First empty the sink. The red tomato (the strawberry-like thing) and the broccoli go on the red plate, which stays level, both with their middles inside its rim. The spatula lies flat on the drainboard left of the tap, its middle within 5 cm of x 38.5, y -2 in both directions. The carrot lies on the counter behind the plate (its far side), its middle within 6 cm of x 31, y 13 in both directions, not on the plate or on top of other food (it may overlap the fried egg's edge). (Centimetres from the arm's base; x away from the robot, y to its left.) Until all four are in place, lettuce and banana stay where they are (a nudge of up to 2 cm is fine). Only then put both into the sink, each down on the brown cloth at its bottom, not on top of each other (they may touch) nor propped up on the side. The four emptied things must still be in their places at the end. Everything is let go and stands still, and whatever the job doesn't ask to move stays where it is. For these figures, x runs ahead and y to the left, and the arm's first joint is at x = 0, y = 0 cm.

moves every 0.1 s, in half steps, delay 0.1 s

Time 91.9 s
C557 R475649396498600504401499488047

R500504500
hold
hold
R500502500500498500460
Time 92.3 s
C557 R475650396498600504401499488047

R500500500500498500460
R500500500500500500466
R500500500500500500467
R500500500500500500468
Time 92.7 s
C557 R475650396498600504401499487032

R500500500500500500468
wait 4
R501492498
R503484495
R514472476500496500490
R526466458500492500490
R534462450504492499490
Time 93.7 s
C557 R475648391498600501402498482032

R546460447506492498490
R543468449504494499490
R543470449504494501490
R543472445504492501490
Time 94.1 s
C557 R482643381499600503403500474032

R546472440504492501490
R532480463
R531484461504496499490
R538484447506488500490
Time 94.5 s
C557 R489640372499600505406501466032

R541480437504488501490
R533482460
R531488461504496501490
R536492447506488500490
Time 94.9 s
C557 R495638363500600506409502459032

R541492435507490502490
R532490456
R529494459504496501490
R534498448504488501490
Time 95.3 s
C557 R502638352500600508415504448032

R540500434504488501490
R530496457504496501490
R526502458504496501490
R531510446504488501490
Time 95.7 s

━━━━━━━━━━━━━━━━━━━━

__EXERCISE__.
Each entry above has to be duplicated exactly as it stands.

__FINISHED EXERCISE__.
First empty the sink. The red tomato (the strawberry-like thing) and the broccoli go on the red plate, which stays level, both with their middles inside its rim. The spatula lies flat on the drainboard left of the tap, its middle within 5 cm of x 38.5, y -2 in both directions. The carrot lies on the counter behind the plate (its far side), its middle within 6 cm of x 31, y 13 in both directions, not on the plate or on top of other food (it may overlap the fried egg's edge). (Centimetres from the arm's base; x away from the robot, y to its left.) Until all four are in place, lettuce and banana stay where they are (a nudge of up to 2 cm is fine). Only then put both into the sink, each down on the brown cloth at its bottom, not on top of each other (they may touch) nor propped up on the side. The four emptied things must still be in their places at the end. Everything is let go and stands still, and whatever the job doesn't ask to move stays where it is. For these figures, x runs ahead and y to the left, and the arm's first joint is at x = 0, y = 0 cm.

moves every 0.1 s, in half steps, delay 0.1 s

Time 91.9 s
C557 R475649396498600504401499488047

R500504500
hold
hold
R500502500500498500460
Time 92.3 s
C557 R475650396498600504401499488047

R500500500500498500460
R500500500500500500466
R500500500500500500467
R500500500500500500468
Time 92.7 s
C557 R475650396498600504401499487032

R500500500500500500468
wait 4
R501492498
R503484495
R514472476500496500490
R526466458500492500490
R534462450504492499490
Time 93.7 s
C557 R475648391498600501402498482032

R546460447506492498490
R543468449504494499490
R543470449504494501490
R543472445504492501490
Time 94.1 s
C557 R482643381499600503403500474032

R546472440504492501490
R532480463
R531484461504496499490
R538484447506488500490
Time 94.5 s
C557 R489640372499600505406501466032

R541480437504488501490
R533482460
R531488461504496501490
R536492447506488500490
Time 94.9 s
C557 R495638363500600506409502459032

R541492435507490502490
R532490456
R529494459504496501490
R534498448504488501490
Time 95.3 s
C557 R502638352500600508415504448032

R540500434504488501490
R530496457504496501490
R526502458504496501490
R531510446504488501490
Time 95.7 s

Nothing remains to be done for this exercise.